Uno de los momentos más emocionantes del libro es aquel en el que Li rememora su amistad con William Trevor, tanto desde sus lecturas como desde su correspondencia y posterior visita (a Inglaterra y a los Estados Unidos). Aquí, de pronto, encontramos una forma de escribir sencilla, casi transparente, en la que Li se explica, nos cuenta, se expresa y nos arropa mientras observa los detalles de su amistad con Trevor. ¿Importan esos detalles? Lo hermoso radica en la manera de contarse, de incluirnos como lectores en esos pedacitos de vida. La construcción literaria. La soltura con la que imprime un ritmo, un tono, una profundidad y un sentido moral en lo que cuenta. Cómo, por así decirlo, su vida se ha convertido en literatura, y viceversa.

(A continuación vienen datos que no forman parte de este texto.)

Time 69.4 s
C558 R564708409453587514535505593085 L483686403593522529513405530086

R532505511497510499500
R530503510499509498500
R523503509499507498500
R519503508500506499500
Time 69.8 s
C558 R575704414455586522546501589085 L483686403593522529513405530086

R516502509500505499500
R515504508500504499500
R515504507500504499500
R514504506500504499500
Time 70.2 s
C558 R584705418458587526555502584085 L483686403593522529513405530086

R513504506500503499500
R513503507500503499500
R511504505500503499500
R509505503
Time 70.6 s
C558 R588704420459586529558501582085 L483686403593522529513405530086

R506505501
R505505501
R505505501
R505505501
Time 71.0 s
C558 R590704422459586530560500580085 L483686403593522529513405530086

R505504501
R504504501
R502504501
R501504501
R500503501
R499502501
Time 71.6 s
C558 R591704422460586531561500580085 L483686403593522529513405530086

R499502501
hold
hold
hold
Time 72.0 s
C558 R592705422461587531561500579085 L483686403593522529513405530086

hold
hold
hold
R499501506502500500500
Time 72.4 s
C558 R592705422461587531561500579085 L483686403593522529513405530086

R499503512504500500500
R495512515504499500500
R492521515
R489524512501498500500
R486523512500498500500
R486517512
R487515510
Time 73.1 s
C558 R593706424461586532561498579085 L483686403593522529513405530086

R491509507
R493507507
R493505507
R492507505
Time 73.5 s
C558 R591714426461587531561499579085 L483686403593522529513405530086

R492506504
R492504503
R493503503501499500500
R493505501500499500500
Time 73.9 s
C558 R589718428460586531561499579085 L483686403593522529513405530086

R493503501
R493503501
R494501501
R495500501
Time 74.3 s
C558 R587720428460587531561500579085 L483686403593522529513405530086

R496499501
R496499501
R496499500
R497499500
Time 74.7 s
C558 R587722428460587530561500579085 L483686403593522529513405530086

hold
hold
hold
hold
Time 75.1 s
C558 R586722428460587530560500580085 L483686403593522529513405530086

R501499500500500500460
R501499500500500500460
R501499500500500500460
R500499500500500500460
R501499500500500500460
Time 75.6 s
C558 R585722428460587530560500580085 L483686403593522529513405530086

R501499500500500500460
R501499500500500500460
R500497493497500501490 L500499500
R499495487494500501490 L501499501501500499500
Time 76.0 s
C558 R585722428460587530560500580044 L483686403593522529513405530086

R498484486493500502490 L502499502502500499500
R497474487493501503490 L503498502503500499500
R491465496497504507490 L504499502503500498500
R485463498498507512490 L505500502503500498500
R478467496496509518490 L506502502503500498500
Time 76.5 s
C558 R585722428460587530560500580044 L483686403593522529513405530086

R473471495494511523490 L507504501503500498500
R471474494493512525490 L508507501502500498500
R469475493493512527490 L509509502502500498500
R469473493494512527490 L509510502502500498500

En este libro de Yiyun Li la literatura parpadea entre fragmentos de vida, pero la cuestión en juego es, siempre, hasta qué punto una y otra cosa, literatura y vida, pueden ser contadas a través de la escritura. Y, sobre todo, para qué deben ser contadas. Posiblemente, para un lector la sensación de que Li pertenece a una comunidad de solitarios sea más que notable, porque muchos de sus pasajes comunican esa impresión de soledad. Lo más seguro es que sea la clase de escritora que se deja leer con menos facilidad que, pongamos, Peter Orner o, incluso, Donald Antrim. Sin embargo, en esa tensión entre un contacto o un diálogo que cuesta establecer se precipita lo más conmovedor del libro y, diría, de la escritura de Li. Cuando se vence su resistencia, o cuando se entiende que, sobre todo la escritura, es biografía. McGahern, Chéjov, Nabókov, la China de los primeros 80, Woolf, Estados Unidos, Trevor, los internamientos hospitalarios, la falta de conmiseración, el autoextrañamiento… Yiyun Li no distingue entre unos y otros, no establece una jerarquía, sino que forma a través de ellos su lenguaje íntimo y personal. Recorrer su libro es recorrerla a ella, a su escritura esforzada, a sus momentos de pena y de extraordinaria belleza. A todo eso que trasciende la categoría de diario o de escritura íntima porque, sencillamente, se trata de literatura.